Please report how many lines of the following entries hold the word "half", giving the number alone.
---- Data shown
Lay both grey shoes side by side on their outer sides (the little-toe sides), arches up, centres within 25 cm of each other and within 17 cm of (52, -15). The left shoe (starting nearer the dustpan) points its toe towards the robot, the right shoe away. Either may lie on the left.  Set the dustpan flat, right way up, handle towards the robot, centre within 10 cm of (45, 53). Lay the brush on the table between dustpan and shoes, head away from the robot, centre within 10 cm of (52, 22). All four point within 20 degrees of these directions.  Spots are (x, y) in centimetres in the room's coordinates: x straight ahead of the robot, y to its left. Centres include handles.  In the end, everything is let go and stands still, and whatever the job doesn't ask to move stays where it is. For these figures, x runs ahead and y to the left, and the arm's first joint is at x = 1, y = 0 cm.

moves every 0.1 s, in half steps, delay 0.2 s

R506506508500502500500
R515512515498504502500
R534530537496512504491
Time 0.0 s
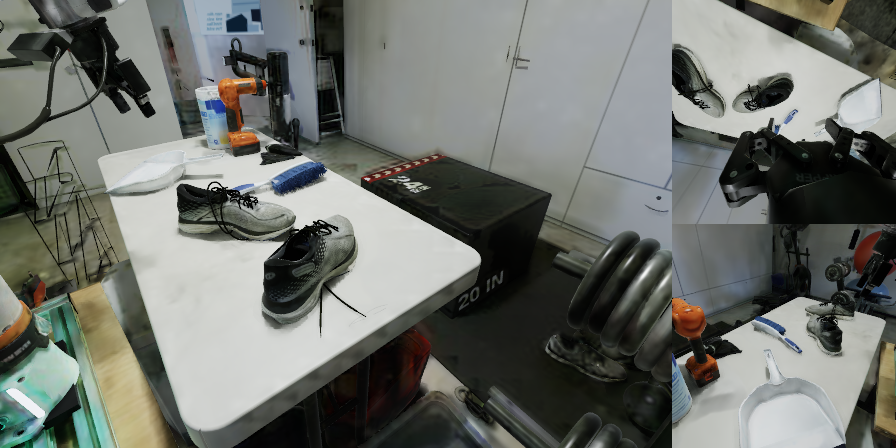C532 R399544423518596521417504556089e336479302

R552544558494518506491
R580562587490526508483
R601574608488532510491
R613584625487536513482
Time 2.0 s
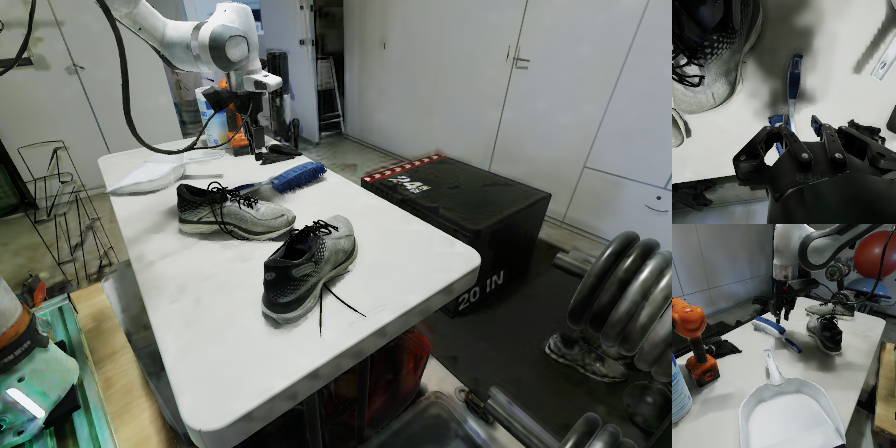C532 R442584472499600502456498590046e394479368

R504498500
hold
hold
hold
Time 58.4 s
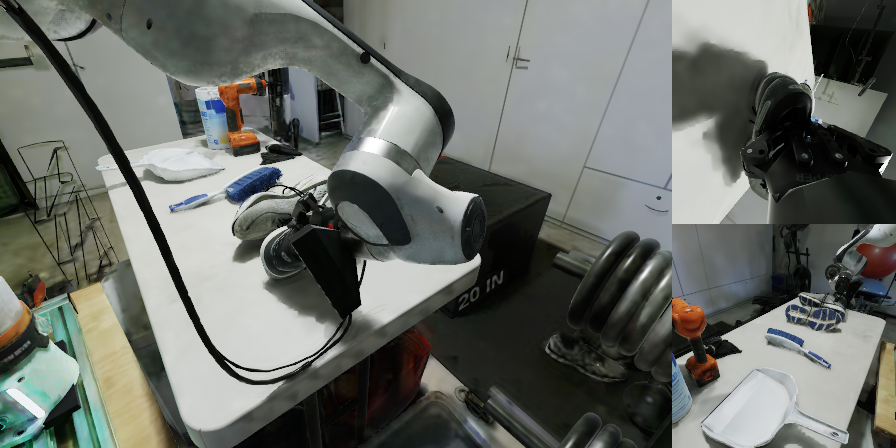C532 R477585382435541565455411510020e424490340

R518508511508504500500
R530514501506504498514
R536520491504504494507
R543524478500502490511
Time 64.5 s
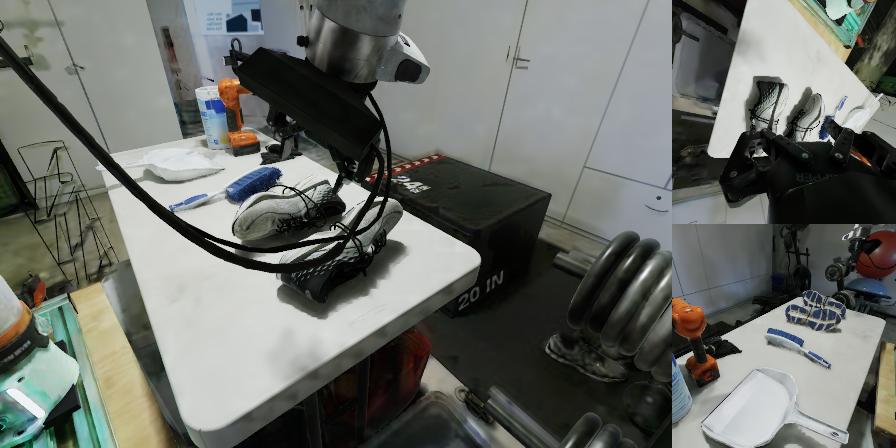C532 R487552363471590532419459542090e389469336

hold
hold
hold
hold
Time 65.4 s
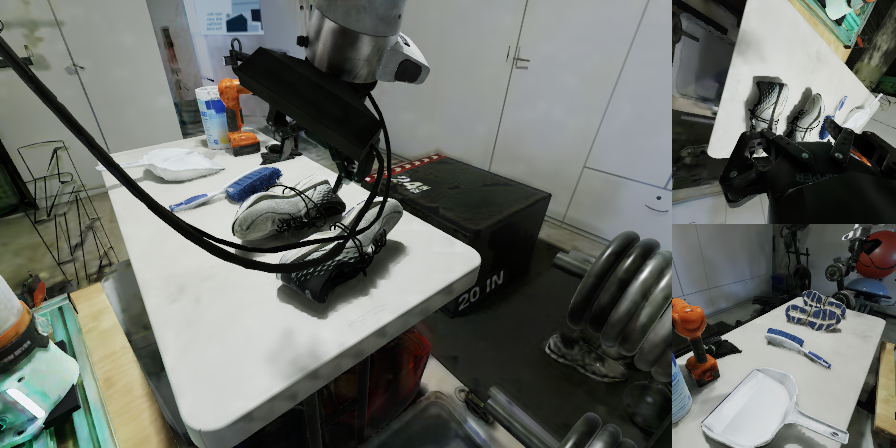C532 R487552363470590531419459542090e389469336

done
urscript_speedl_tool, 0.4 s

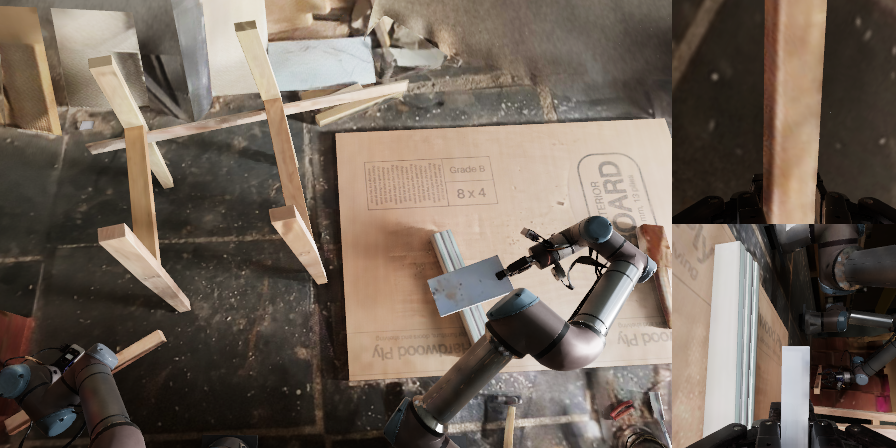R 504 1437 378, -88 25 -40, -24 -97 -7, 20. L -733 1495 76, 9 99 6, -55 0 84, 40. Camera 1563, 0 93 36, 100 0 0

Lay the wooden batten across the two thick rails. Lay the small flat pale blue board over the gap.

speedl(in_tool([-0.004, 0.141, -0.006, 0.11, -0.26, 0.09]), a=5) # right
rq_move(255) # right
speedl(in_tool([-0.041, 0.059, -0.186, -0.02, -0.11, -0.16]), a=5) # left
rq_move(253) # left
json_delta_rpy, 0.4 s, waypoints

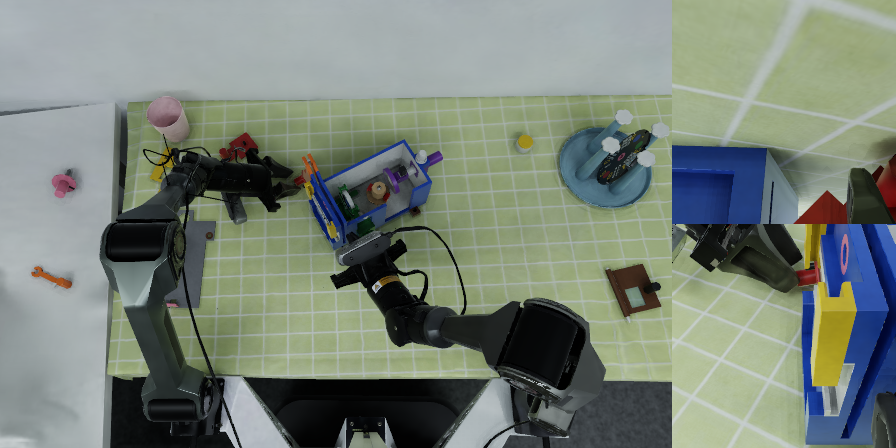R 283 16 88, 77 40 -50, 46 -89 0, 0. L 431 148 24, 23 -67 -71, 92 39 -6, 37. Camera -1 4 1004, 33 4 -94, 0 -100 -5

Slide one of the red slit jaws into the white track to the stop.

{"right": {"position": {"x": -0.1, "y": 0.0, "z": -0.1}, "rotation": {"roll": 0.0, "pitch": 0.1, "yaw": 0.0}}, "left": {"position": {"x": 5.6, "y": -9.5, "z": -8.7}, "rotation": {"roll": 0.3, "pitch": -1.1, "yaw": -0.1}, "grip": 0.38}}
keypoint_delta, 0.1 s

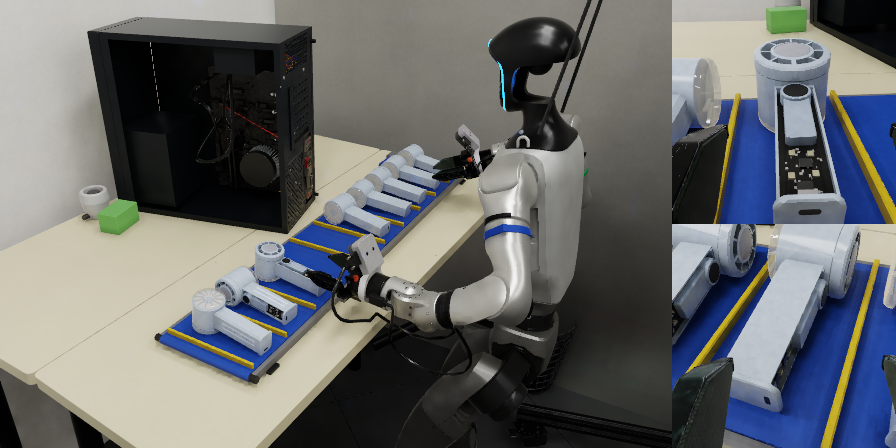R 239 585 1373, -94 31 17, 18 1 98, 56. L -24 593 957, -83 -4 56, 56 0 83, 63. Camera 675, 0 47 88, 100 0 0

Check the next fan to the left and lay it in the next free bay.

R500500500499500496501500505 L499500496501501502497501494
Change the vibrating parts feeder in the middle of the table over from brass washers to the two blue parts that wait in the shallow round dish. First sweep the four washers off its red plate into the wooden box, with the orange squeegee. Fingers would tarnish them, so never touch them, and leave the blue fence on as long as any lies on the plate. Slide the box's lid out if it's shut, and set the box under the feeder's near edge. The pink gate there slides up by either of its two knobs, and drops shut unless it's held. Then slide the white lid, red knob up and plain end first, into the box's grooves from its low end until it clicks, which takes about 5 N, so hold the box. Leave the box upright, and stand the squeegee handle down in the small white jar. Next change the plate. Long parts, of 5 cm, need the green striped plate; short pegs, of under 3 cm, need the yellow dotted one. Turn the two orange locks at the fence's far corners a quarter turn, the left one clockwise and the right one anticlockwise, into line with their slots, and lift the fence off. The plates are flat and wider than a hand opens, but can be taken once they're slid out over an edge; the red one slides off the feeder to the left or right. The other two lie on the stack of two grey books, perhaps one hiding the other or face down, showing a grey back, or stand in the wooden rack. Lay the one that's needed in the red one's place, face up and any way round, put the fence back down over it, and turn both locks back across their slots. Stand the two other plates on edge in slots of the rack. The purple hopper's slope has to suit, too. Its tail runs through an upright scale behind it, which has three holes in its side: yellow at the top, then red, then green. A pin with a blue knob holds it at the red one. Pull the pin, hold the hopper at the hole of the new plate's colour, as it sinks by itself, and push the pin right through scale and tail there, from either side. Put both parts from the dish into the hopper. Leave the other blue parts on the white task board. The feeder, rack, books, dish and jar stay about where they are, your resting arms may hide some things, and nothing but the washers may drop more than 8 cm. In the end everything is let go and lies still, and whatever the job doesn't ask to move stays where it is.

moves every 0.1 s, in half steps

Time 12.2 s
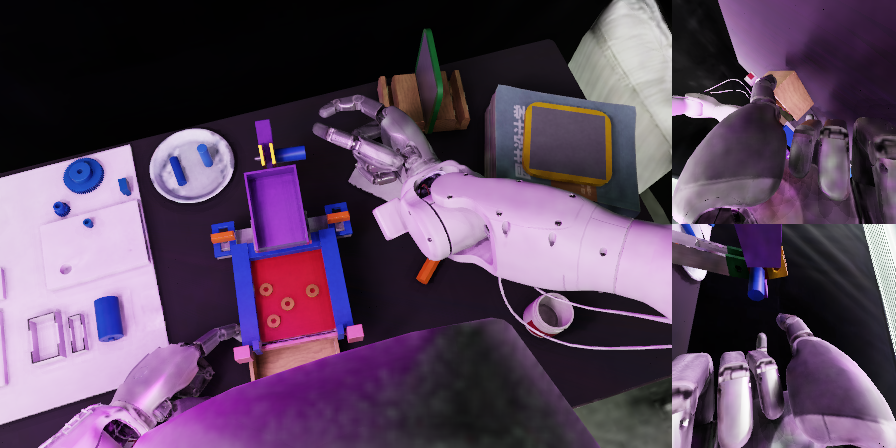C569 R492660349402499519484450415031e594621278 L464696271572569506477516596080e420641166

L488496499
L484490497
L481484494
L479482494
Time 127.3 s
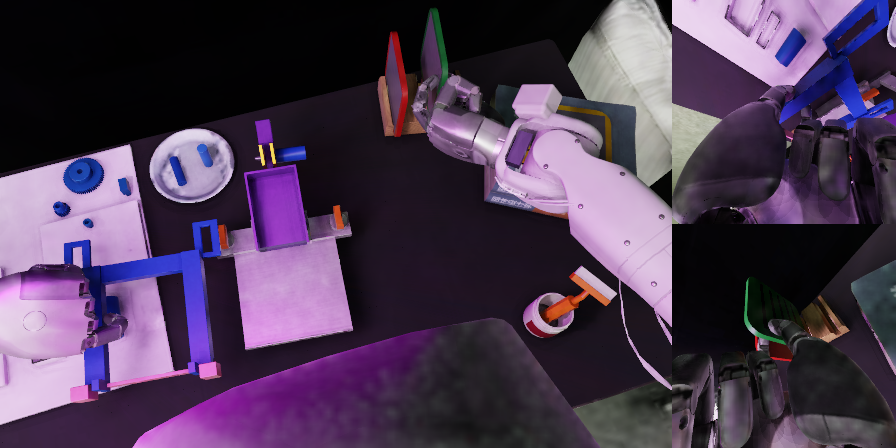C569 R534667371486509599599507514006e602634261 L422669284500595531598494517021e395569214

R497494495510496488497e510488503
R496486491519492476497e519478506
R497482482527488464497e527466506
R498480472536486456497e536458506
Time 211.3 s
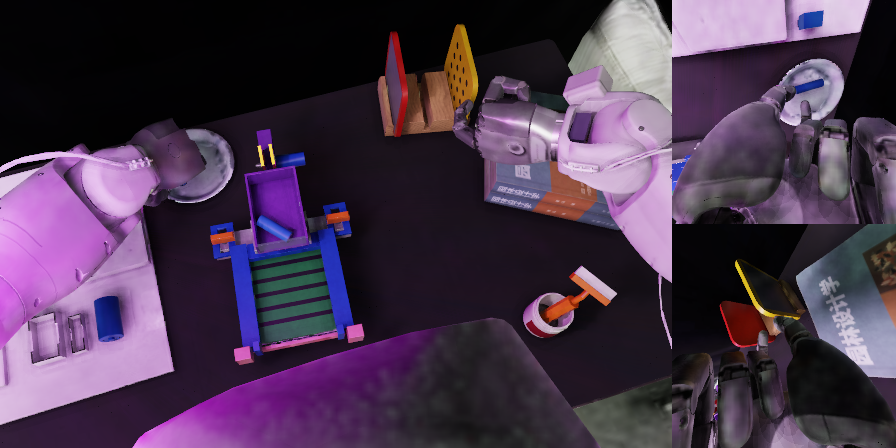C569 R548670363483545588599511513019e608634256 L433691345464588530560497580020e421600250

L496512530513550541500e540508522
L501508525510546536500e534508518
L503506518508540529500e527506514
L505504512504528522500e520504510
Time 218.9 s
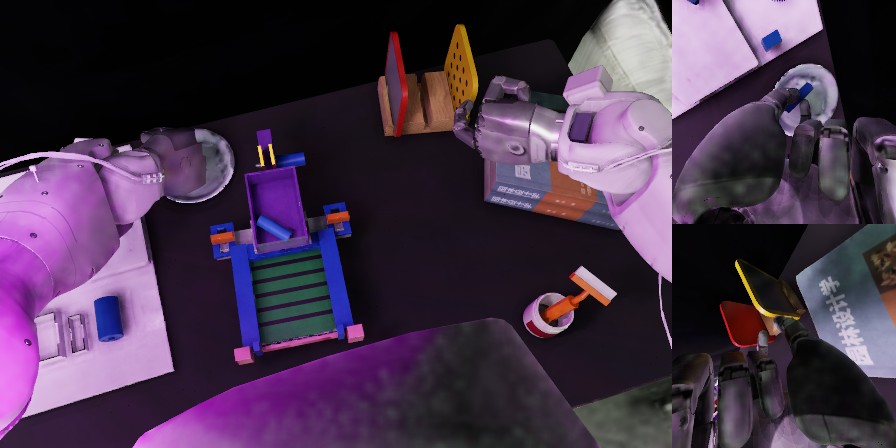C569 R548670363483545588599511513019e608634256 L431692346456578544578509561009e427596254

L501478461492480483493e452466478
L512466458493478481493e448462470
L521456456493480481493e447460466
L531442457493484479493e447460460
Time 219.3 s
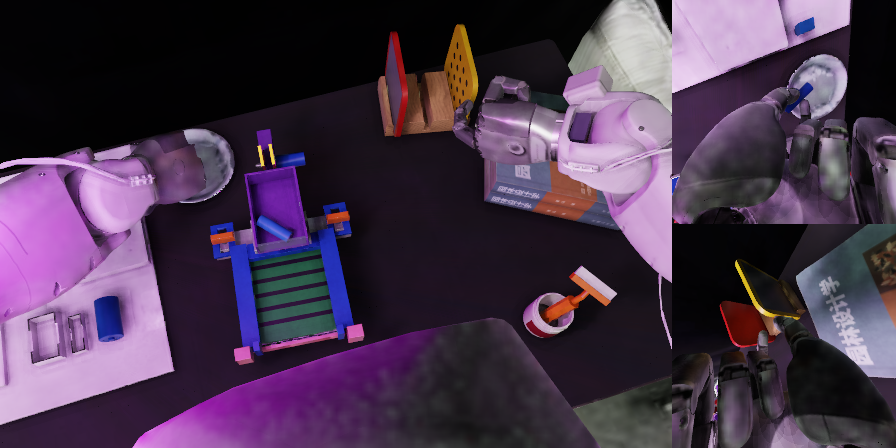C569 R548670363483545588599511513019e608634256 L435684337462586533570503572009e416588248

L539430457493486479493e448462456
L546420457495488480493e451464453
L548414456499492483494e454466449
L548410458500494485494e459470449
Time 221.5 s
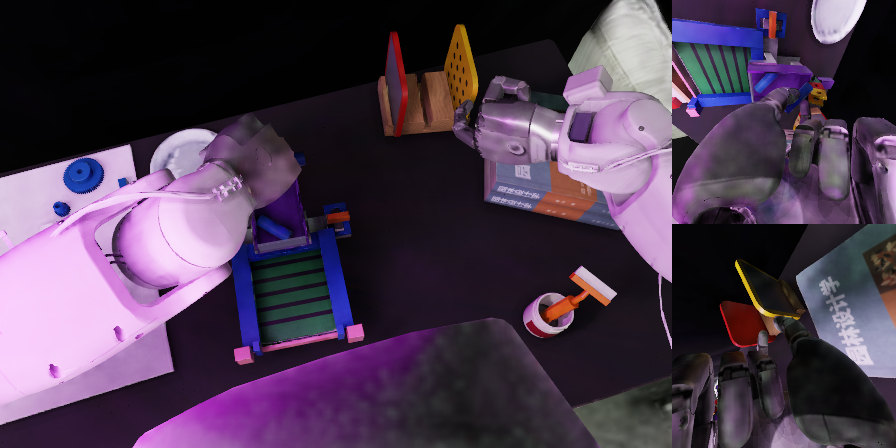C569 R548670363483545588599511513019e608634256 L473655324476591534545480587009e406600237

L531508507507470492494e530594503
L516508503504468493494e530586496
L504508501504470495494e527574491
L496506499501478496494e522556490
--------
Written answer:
2